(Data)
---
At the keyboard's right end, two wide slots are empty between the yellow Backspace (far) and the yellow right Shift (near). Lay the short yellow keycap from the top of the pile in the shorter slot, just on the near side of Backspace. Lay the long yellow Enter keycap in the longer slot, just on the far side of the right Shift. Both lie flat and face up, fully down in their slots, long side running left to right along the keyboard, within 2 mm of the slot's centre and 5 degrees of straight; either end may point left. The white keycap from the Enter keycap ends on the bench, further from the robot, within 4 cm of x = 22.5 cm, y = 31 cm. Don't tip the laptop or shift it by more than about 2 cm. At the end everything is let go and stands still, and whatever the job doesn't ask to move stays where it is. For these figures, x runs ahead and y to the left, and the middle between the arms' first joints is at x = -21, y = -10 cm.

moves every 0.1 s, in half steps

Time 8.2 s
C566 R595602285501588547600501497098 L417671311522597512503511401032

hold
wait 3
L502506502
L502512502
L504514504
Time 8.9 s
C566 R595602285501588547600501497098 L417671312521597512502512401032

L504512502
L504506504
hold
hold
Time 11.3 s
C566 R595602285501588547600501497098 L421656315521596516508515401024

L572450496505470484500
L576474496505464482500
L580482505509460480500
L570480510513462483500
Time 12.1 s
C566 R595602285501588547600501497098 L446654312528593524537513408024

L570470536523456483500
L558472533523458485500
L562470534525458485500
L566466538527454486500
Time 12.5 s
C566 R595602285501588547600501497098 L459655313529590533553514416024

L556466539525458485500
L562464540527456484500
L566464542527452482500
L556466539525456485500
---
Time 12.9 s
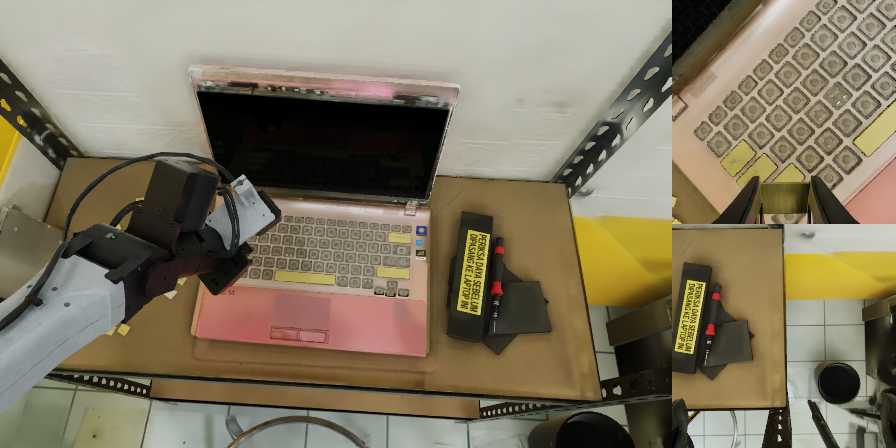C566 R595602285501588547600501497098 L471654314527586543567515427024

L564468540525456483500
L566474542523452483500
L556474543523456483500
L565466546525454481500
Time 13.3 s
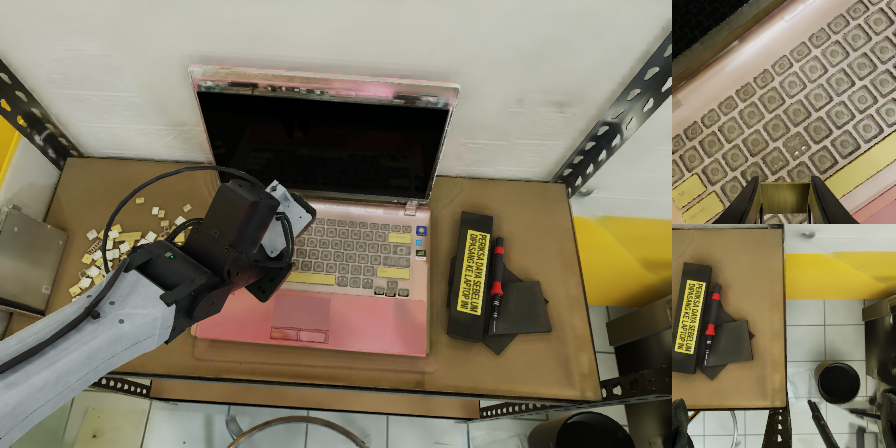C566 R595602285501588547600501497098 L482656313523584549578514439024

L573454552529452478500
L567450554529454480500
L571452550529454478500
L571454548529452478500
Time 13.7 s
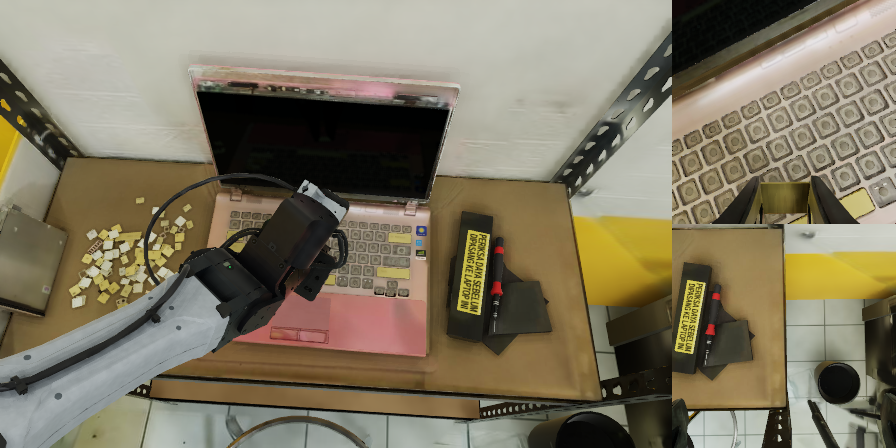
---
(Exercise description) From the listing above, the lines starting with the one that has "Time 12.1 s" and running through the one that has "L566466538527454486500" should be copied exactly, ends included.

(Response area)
Time 12.1 s
C566 R595602285501588547600501497098 L446654312528593524537513408024

L570470536523456483500
L558472533523458485500
L562470534525458485500
L566466538527454486500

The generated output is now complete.